2, 3, 5, 7, 11, 13, 17, 19, 23, 29, 31, 37, 41, 43, 47, 53, 59, 61, 67, 71 
73, 79, 83, 89, 97

It would be good practice to develop a separate procedure "isPrime(x)" in whatever approach/procedure you'd like.


Hint: You can use the modulo operator (%) to check for clean division since 0 will be the result if it is not prime.

Part 2: Practicing using STL search functions

Develop another simple C++ program called "primes2.cpp" that caches known primes using an STL container of your choice (e.g., vector). This program, like others you wrote this semester, should take a series of numbers from standard in and report if they are prime or not prime as follows:

100
5
4
3
2
1
should report
not prime
prime
not prime
prime
prime
not prime

There is a wrinkle to this new program, however. Whenever the first number is provided, or any number larger than the previous max, determine the primes between 2 and this number (or the old max and the new number) and store them in the container. So, for example, the STL container after 100 is provided should contain the 25 values listed above. For any value smaller (e.g., 5), use find() from the STL to see if it is in the list of known primes or not.

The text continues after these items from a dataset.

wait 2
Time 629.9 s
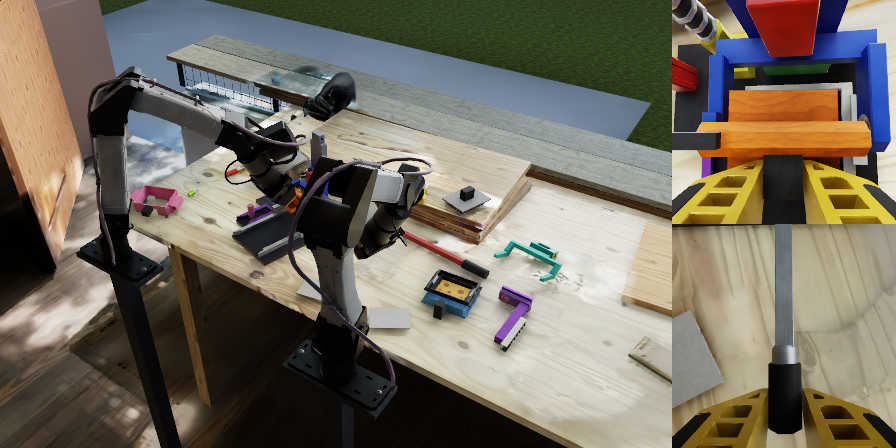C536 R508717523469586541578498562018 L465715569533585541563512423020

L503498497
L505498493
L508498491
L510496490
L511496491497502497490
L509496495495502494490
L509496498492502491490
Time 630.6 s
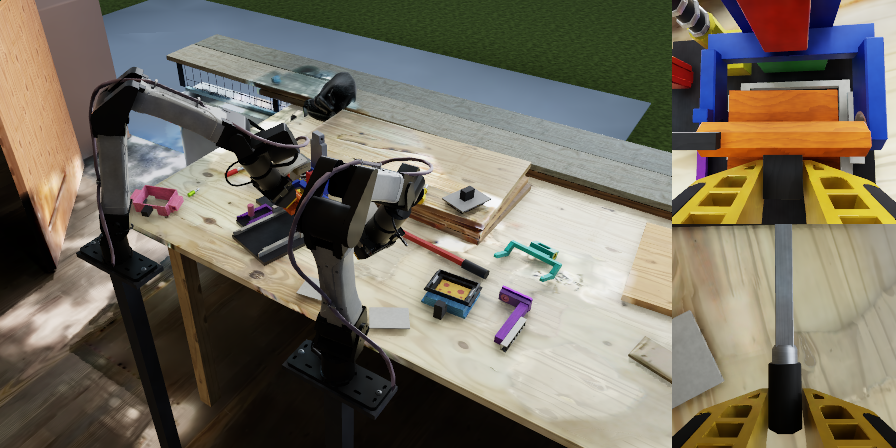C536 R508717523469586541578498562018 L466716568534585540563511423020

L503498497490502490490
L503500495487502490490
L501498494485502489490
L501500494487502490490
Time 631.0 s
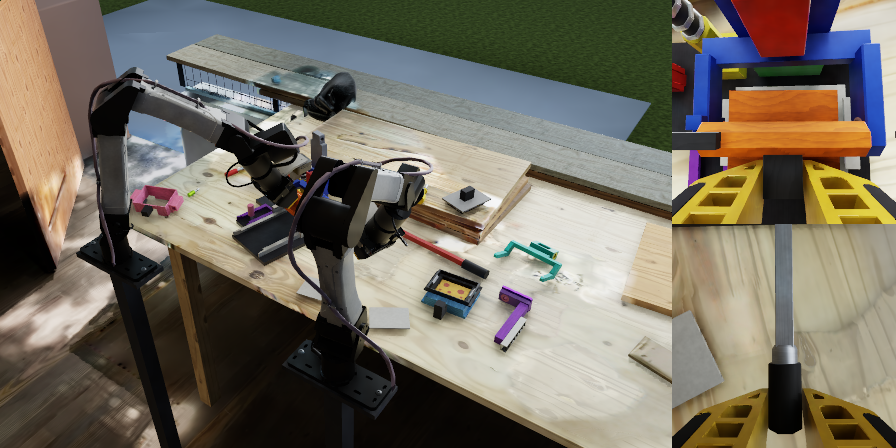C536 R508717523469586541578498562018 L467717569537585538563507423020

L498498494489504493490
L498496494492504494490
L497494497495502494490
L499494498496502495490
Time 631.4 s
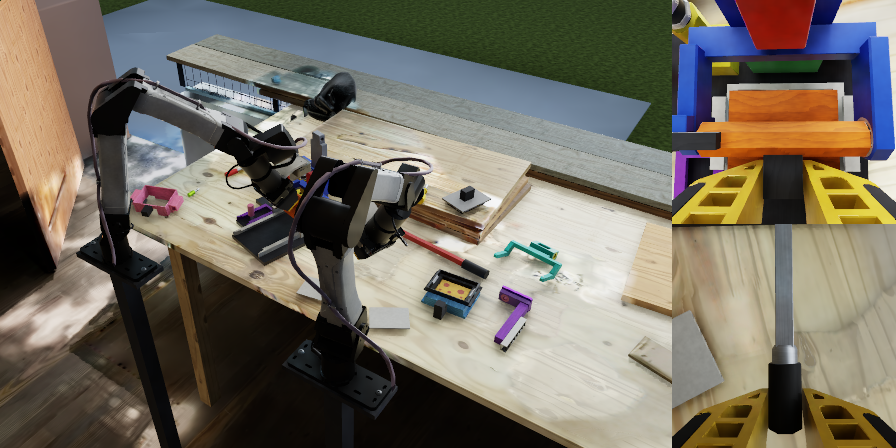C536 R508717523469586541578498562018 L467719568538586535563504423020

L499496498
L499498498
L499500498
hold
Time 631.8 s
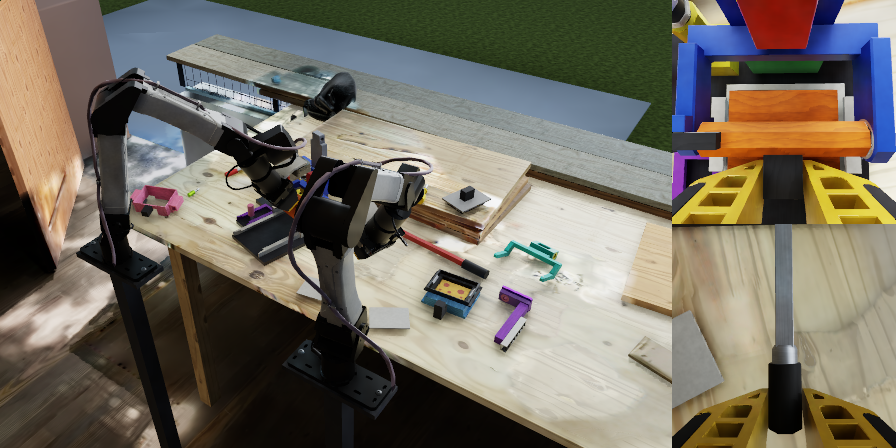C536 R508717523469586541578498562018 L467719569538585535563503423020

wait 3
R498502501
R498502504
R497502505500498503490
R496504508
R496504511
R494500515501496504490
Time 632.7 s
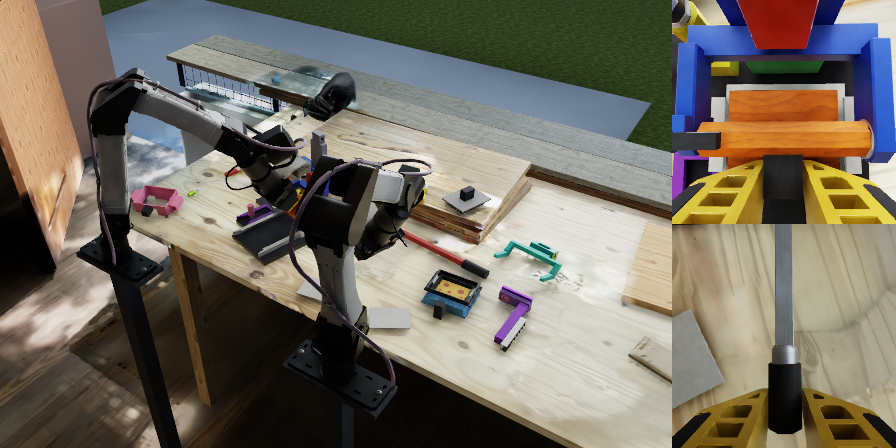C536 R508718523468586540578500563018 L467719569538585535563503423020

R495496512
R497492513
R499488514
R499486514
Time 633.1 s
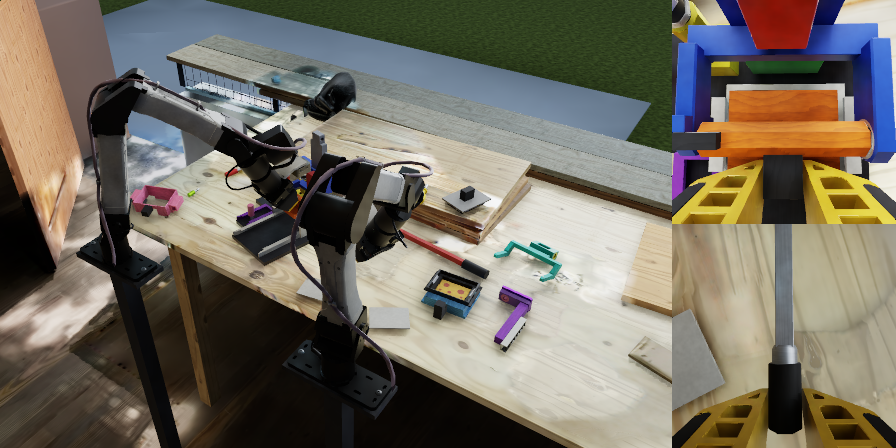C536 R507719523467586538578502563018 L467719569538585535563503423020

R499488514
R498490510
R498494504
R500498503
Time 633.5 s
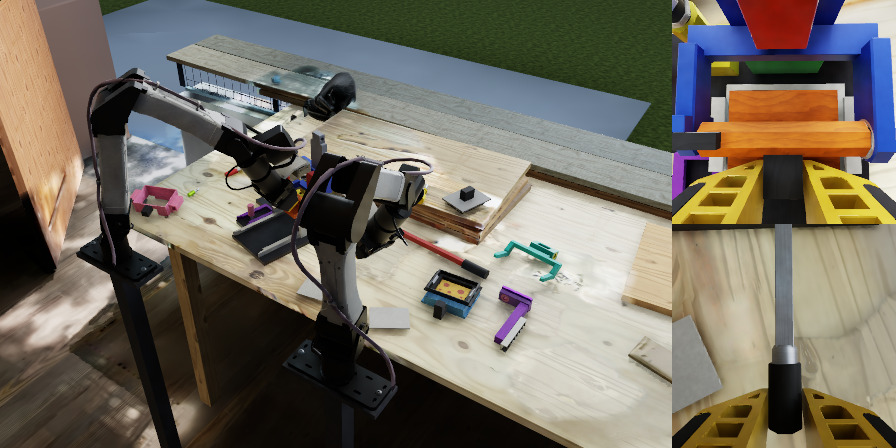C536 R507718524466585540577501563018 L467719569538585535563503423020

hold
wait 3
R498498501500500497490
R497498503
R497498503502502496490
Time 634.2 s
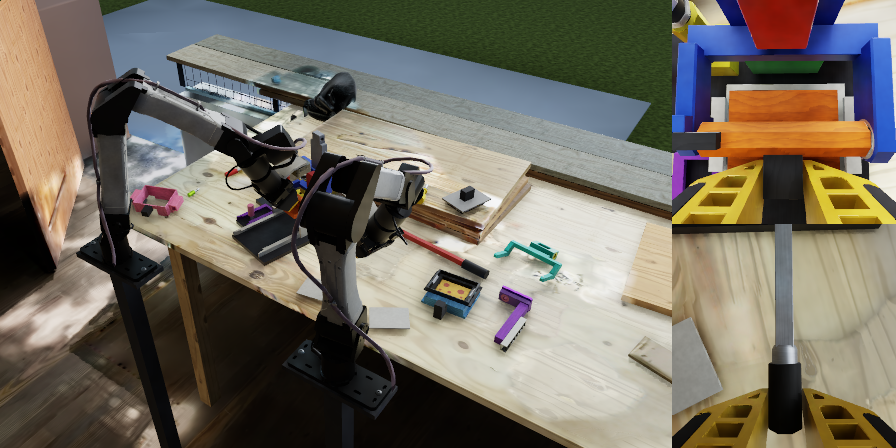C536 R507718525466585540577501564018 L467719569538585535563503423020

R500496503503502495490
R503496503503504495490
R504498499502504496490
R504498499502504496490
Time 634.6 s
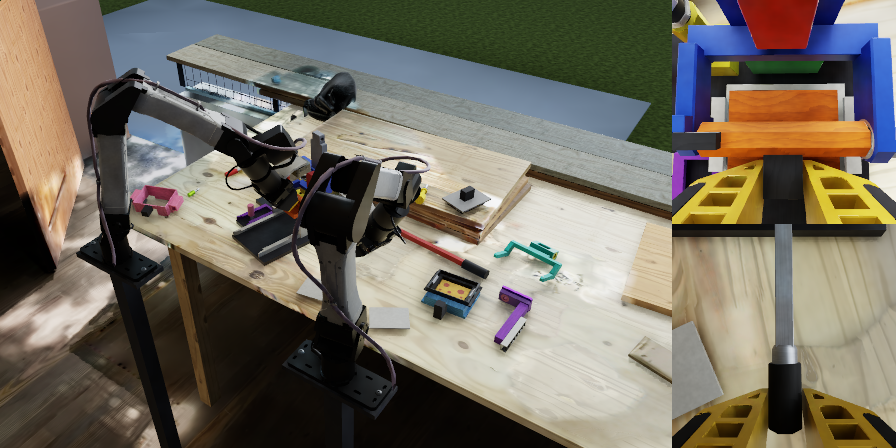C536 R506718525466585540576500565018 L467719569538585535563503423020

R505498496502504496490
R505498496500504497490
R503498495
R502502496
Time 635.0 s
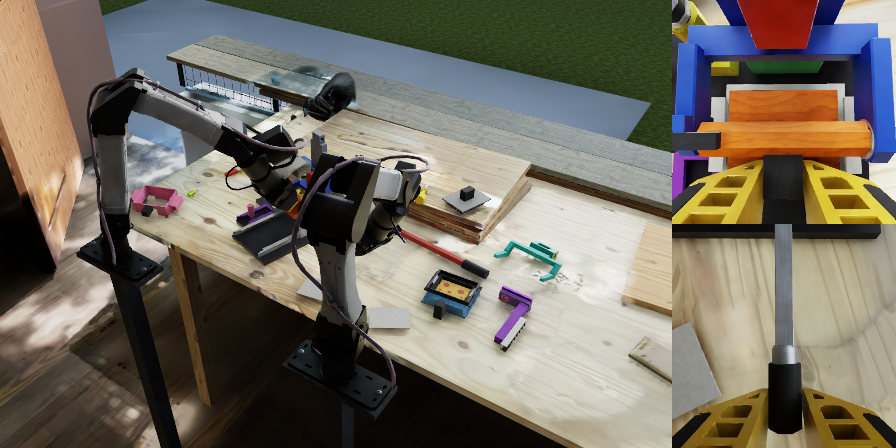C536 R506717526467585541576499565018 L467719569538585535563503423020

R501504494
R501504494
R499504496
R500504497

Part 3: Determining the performance of your solution

There ** might ** be more efficient ways to find a previously cached prime number than find(). Similar to the hash analysis/challenge we did in class, prepare and submit a report.txt that does the following:

  1. Time and report "make test" at least three times using find() from the STL
  2. Similar to the bitset labs from CS102, try using a very simple vector of v size n where v[i] == 1 if i is prime and report at least three runtimes
  3. Report the "load factor" of your solution with 2 million primes, i.e., how many entries in v are 1 (prime) out of the 2 million total possibilities?
  4. It is highly likely that our vector with actual primes is sorted, if we add primes in increasing order. Swap find with binary_search from the STL.
  5. You may be thinking to yourself, "Self, what about a hash table!?" Although not a bad idea, this is highly dependent on both hash table size and finding a great hash function. In practice, and especially in interpreted languages such as Perl and Python, you will often use an associative container that we are covering in class (map in C++, hash in Perl, dictionary in Python) that is a more space efficient data structure than either vector above but has a worst case search time similar to binary search. For your final analysis, replace the vector implementation from #2 with a map (int, int) (or map(int, bool)) and compare the runtime of this approach to the original run-time from part 2 (#1).

Extra credit

In a historical Dr. Plank style 140/302 students would be asked to complete TopCoder challenges to further hone their coding skills, after which a TA would provide their solution on a high level (no actual code usually). There are quite a bit on primes, but I want you to "geek out" further. We will award 2 extra credit points to students who win one of the challenges below. Note they are different, i.e., a well done attempt at #2 probably will not win #1. Let us know if you have questions or concerns.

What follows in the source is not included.